LLM ReferenceLLM Reference

Qwen2.5-VL-72B vs Together AI Mixtral-8x7B-Instruct-v0.1

Qwen2.5-VL-72B (2025) and Together AI Mixtral-8x7B-Instruct-v0.1 (2023) are compact production models from Alibaba and MistralAI. Qwen2.5-VL-72B ships a 33K-token context window, while Together AI Mixtral-8x7B-Instruct-v0.1 ships a 33K-token context window. This comparison covers specs, pricing, capabilities, benchmarks, provider availability, and production fit. It focuses on practical selection signals rather than broad model-family marketing. The goal is to make the tradeoff clear before deeper testing.

Qwen2.5-VL-72B is safer overall; choose Together AI Mixtral-8x7B-Instruct-v0.1 when provider fit matters.

Specs

Released2025-01-262023-12-10
Context window33K33K
Parameters72B56B
Architecturedecoder onlydecoder only
LicenseApache 2.0Open Source
Knowledge cutoff-2023-12

Pricing and availability

Qwen2.5-VL-72BTogether AI Mixtral-8x7B-Instruct-v0.1
Input price-$0.4/1M tokens
Output price-$0.4/1M tokens
Providers-

Capabilities

Qwen2.5-VL-72BTogether AI Mixtral-8x7B-Instruct-v0.1
Vision
Multimodal
Reasoning
Function calling
Tool use
Structured outputs
Code execution

Benchmarks

No shared benchmark rows are currently sourced for this pair.

Deep dive

The capability footprint is close: both models cover the core production surface. That makes context budget, benchmark fit, and provider maturity more important than a simple checklist. If your application depends on one integration detail, verify it against the provider route you plan to use, not just the base model listing.
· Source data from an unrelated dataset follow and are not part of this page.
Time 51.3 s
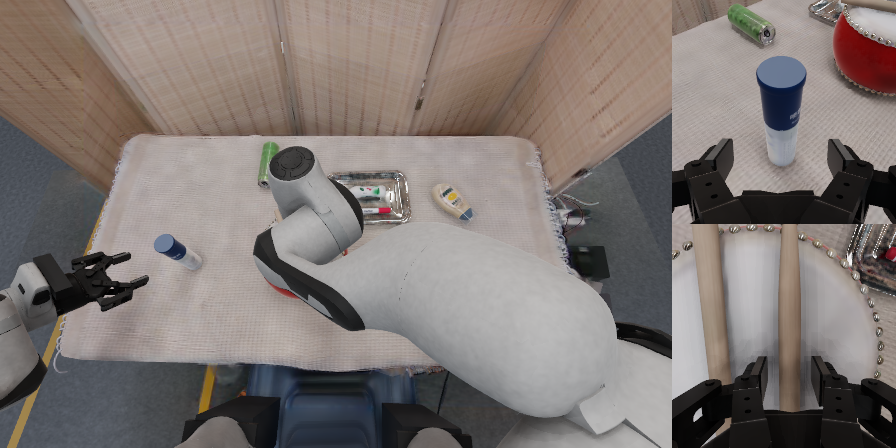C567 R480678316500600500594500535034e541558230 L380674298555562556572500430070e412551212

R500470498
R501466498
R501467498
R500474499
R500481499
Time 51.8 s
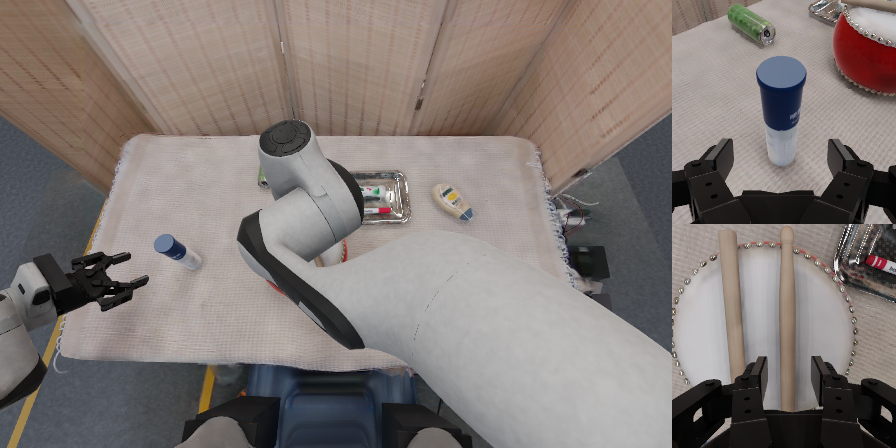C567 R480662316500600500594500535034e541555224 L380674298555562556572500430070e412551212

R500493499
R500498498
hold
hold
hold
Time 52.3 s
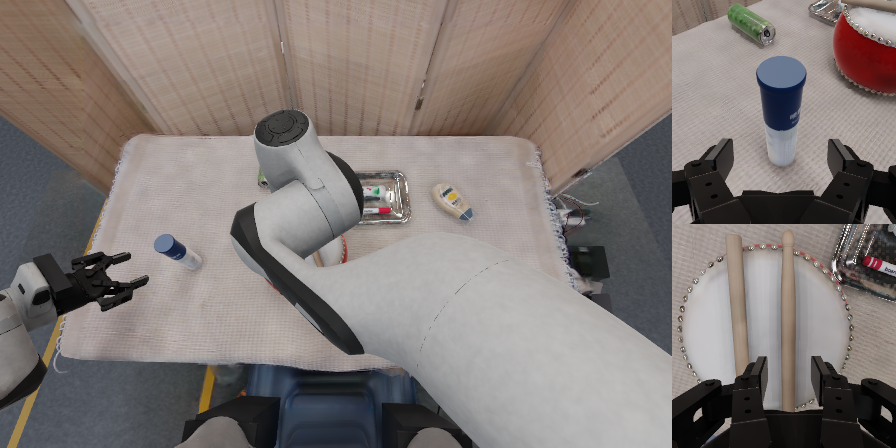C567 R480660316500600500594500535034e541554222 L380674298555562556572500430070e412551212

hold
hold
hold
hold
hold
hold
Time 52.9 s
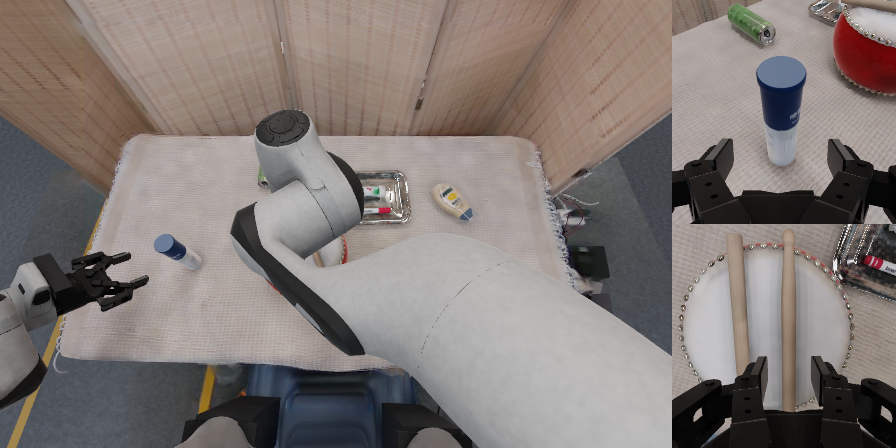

Pricing coverage is uneven: Qwen2.5-VL-72B has no token price sourced yet and Together AI Mixtral-8x7B-Instruct-v0.1 has $0.4/1M input tokens. Provider availability is 0 tracked routes versus 1. Treat unknown pricing as an integration gap, then verify the route you will actually call before estimating production spend.

Choose Qwen2.5-VL-72B when long-context analysis and larger context windows are central to the workload. Choose Together AI Mixtral-8x7B-Instruct-v0.1 when provider fit and broader provider choice are more important. For production, rerun your own prompts through the exact provider, region, and tool stack you plan to ship. This keeps the decision grounded in measurable tradeoffs instead of brand-level assumptions. It also helps separate model capability from provider packaging, which can change cost and latency. For teams standardizing a stack, that distinction is often the difference between a benchmark win and a reliable deployment.

FAQ

Which has a larger context window, Qwen2.5-VL-72B or Together AI Mixtral-8x7B-Instruct-v0.1?

Qwen2.5-VL-72B supports 33K tokens, while Together AI Mixtral-8x7B-Instruct-v0.1 supports 33K tokens. That gap matters most for long documents, large codebases, retrieval-heavy agents, and conversations where earlier context must remain visible.

Is Qwen2.5-VL-72B or Together AI Mixtral-8x7B-Instruct-v0.1 open source?

Qwen2.5-VL-72B is listed under Apache 2.0. Together AI Mixtral-8x7B-Instruct-v0.1 is listed under Open Source. License labels affect whether you can self-host, redistribute weights, or rely only on hosted APIs, so confirm the upstream license before deployment.

Where can I run Qwen2.5-VL-72B and Together AI Mixtral-8x7B-Instruct-v0.1?

Qwen2.5-VL-72B is available on the tracked providers still being sourced. Together AI Mixtral-8x7B-Instruct-v0.1 is available on Together AI. Provider coverage can affect latency, region availability, compliance posture, and fallback options.

When should I pick Qwen2.5-VL-72B over Together AI Mixtral-8x7B-Instruct-v0.1?

Qwen2.5-VL-72B is safer overall; choose Together AI Mixtral-8x7B-Instruct-v0.1 when provider fit matters. If your workload also depends on long-context analysis, start with Qwen2.5-VL-72B; if it depends on provider fit, run the same evaluation with Together AI Mixtral-8x7B-Instruct-v0.1.

Continue comparing

Last reviewed: 2026-04-24. Data sourced from public model cards and provider documentation.